Sei indagati in totale per «violenza sessuale on line "a distanza” ai danni di minori», fenomeno noto come "live distant child abuse", e due uomini di 47 anni e 31 anni arrestati nelle province di Trento e Reggio Calabria per «detenzione e divulgazione di ingente materiale pedopornografico».
È l'esito di un'inchiesta della Procura di Milano, condotta dal Centro Nazionale per il Contrasto alla Pedopornografia Online della Polizia Postale. Lo comunica il procuratore di Milano Marcello Viola, che ha indetto una conferenza stampa per oggi in Procura alle 11.30.
Nei giorni scorsi, spiega il procuratore Marcello Viola, «la Polizia di Stato, con il coordinamento della Procura della Repubblica di Milano, ha concluso una complessa indagine, avviata dal Centro Nazionale per il Contrasto alla Pedopornografia Online della Polizia Postale, che ha consentito di identificare e denunciare sei soggetti, sottoposti ad indagini per violenza sessuale on line “a distanza” ai danni di minori, fenomeno noto come “live distant child abuse”».

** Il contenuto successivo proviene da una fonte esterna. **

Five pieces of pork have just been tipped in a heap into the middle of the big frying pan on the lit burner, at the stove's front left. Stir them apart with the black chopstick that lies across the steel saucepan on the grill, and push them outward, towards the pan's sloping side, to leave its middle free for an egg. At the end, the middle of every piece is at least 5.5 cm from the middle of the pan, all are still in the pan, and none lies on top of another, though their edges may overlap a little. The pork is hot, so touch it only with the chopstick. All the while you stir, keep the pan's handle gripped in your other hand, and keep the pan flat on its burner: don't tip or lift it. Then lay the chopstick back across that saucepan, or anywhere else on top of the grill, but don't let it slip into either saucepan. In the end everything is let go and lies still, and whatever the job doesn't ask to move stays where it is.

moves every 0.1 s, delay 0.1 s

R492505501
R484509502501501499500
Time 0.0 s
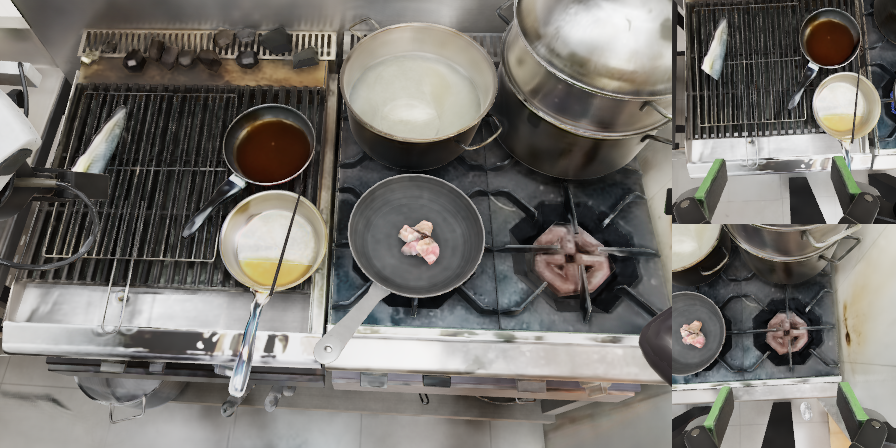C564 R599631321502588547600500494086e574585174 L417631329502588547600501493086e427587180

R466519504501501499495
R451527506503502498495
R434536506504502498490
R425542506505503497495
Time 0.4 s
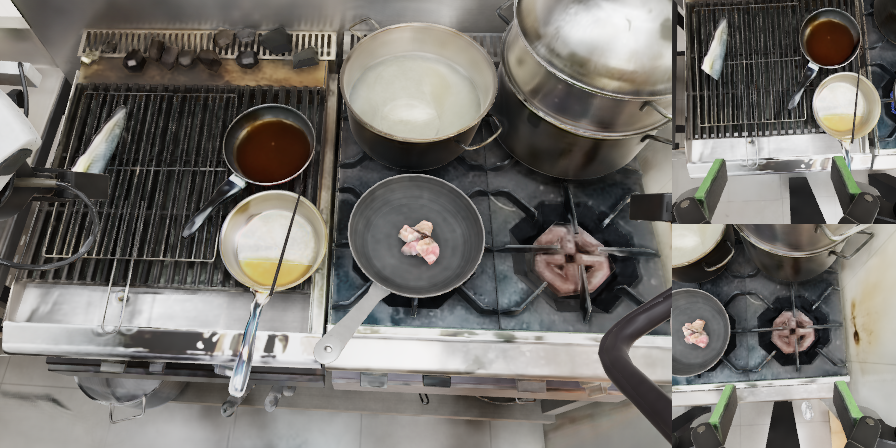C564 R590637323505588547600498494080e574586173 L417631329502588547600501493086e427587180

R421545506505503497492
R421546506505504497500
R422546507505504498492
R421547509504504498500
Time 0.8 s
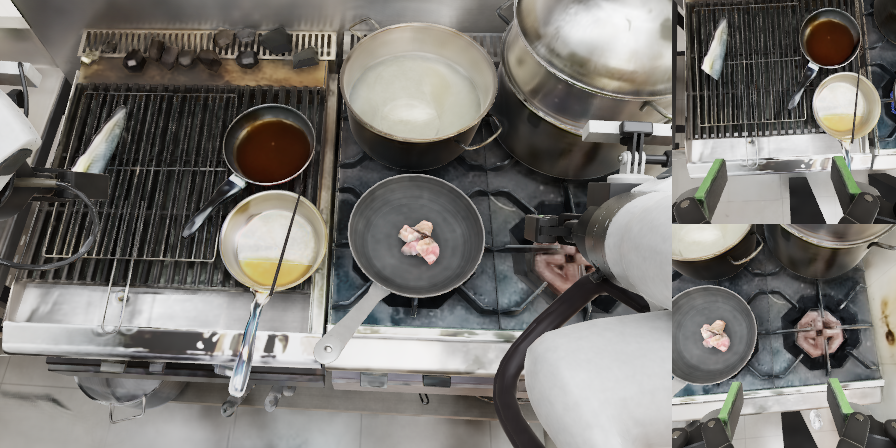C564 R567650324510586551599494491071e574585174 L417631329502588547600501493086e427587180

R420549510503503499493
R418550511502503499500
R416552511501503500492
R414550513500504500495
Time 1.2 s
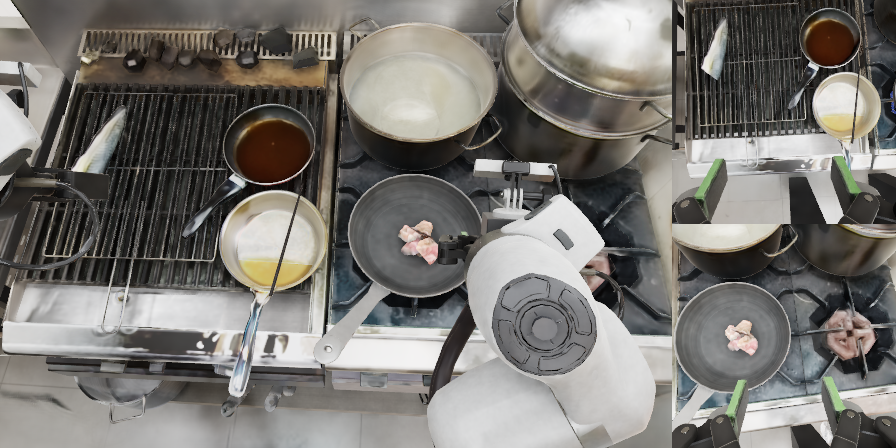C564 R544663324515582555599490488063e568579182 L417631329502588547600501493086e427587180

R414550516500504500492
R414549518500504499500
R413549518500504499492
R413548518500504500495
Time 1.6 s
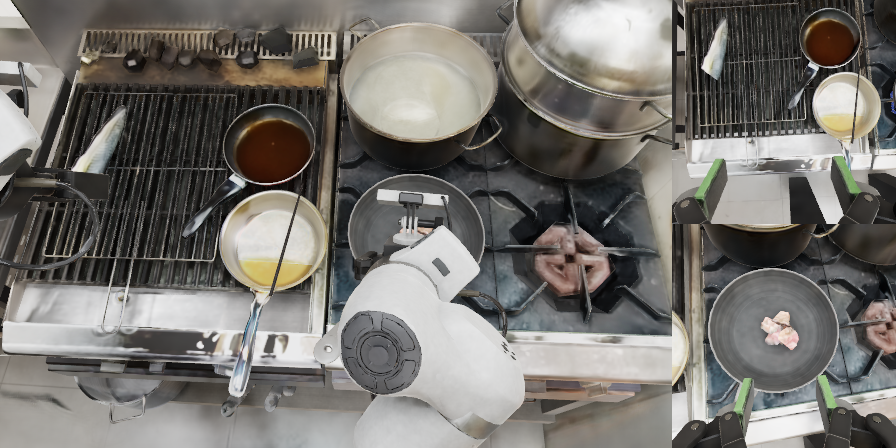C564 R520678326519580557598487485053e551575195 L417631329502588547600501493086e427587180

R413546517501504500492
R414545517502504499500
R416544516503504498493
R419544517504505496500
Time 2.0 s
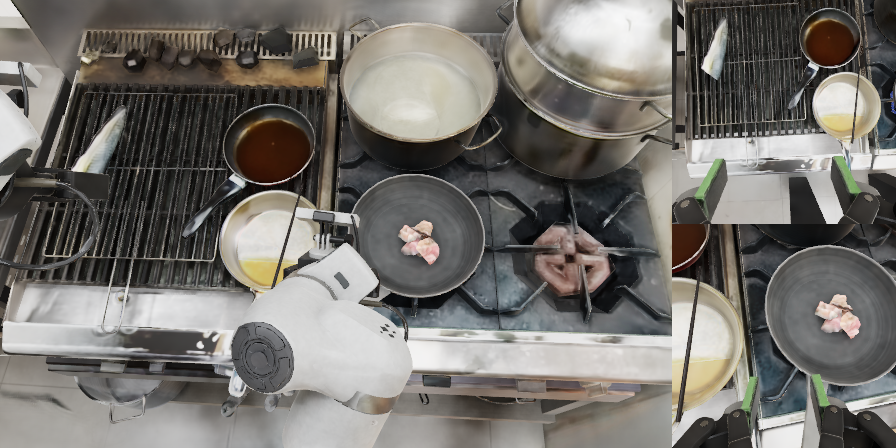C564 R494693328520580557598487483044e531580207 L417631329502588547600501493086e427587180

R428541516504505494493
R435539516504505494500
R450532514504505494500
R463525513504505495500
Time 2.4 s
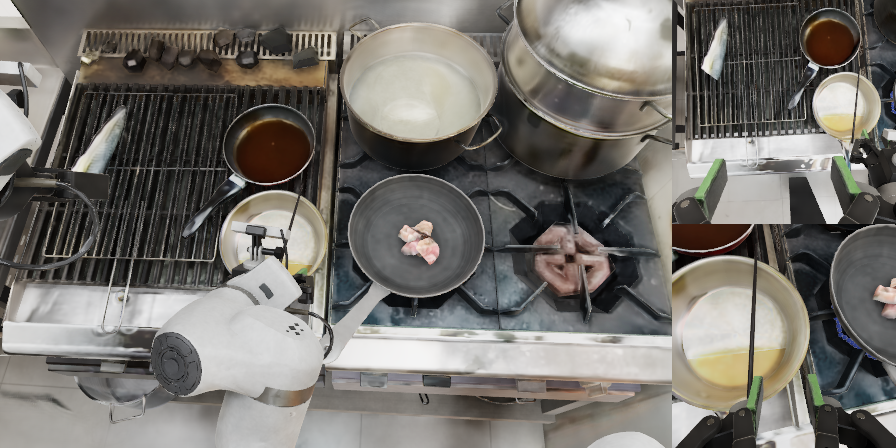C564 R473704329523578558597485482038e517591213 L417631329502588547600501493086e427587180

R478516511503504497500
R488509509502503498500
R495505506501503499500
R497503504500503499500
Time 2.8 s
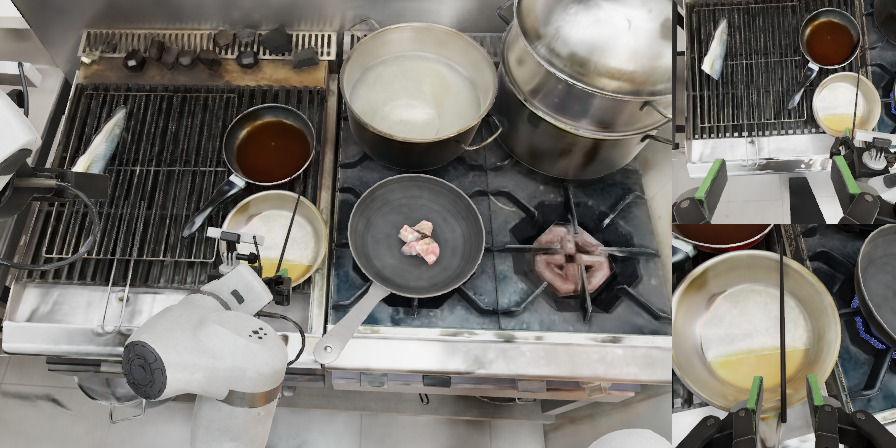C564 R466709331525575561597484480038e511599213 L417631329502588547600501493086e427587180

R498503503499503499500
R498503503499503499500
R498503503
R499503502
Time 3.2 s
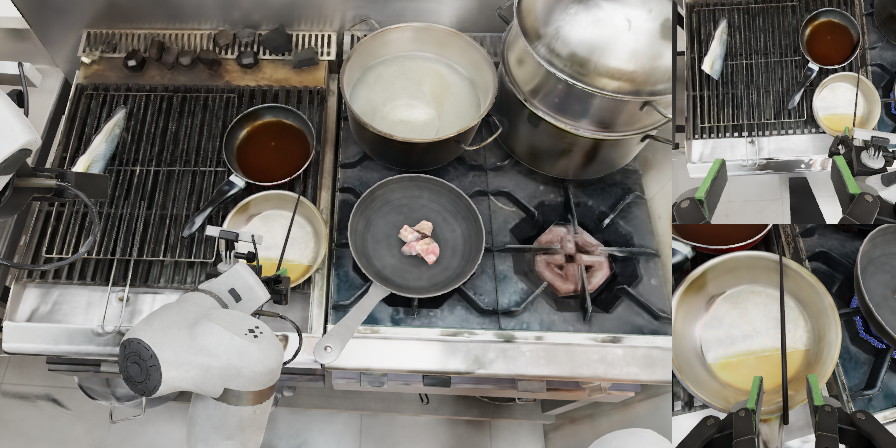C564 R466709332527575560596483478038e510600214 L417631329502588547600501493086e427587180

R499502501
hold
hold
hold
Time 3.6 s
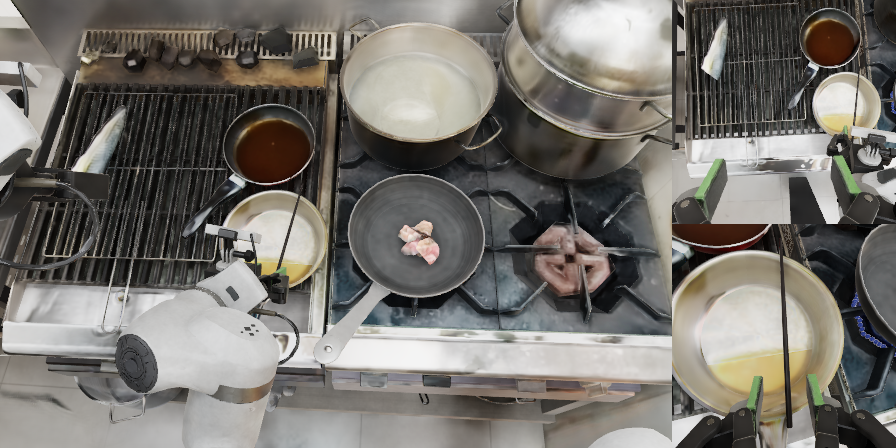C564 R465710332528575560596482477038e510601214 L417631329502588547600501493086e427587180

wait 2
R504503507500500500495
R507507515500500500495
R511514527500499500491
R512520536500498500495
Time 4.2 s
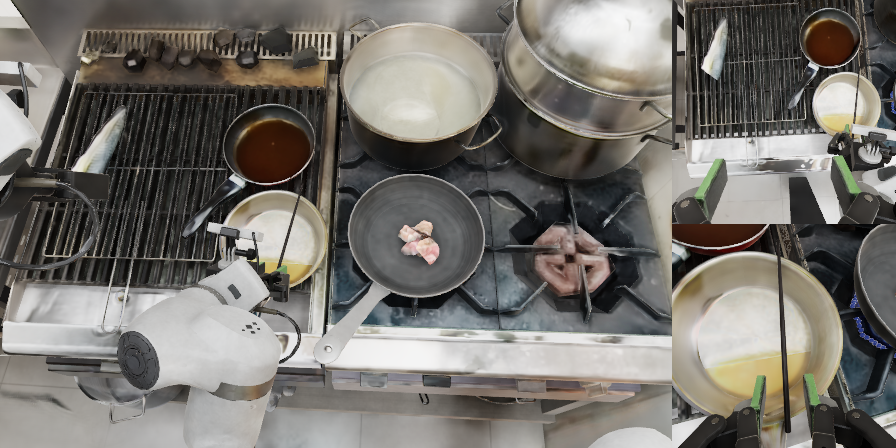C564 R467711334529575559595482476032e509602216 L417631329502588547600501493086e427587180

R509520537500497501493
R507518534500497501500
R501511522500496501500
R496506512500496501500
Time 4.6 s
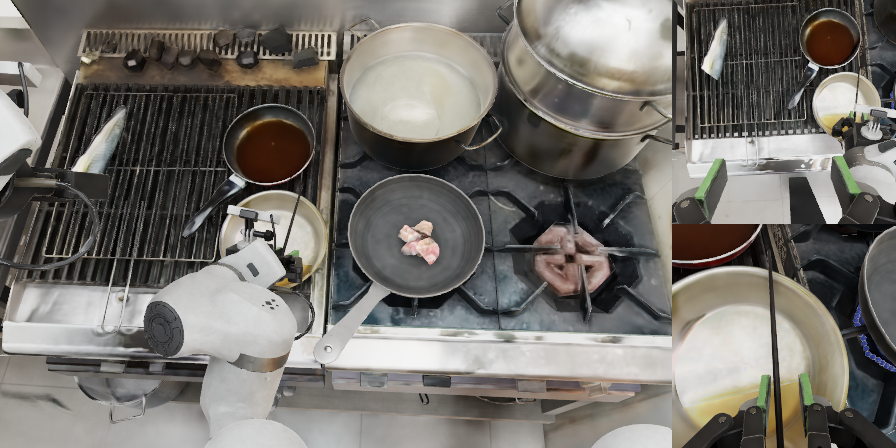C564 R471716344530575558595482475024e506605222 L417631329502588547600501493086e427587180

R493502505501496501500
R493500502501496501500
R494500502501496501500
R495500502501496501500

Due degli indagati, «rispettivamente di 47 anni e 31 anni», sono stati arrestati «nelle province di Trento e Reggio Calabria per detenzione e divulgazione di ingente materiale pedopornografico». Anche a carico degli altri indagati, «di età compresa tra i 47 e i 57 anni, residenti nelle province di Roma, Latina, Brescia e Milano, è stato rinvenuto e sequestrato un importante quantitativo di materiale informatico, che verrà sottoposto ad analisi per ricostruire i fatti di indagine, per appurare il coinvolgimento di ulteriori soggetti e l'identificazione dei minori coinvolti, in collaborazione con le agenzie internazionali». Rilevata «la gravità e la particolare rilevanza pubblica dei fatti», il procuratore ha deciso di indire una conferenza stampa per le ore 11.30 in Procura a Milano.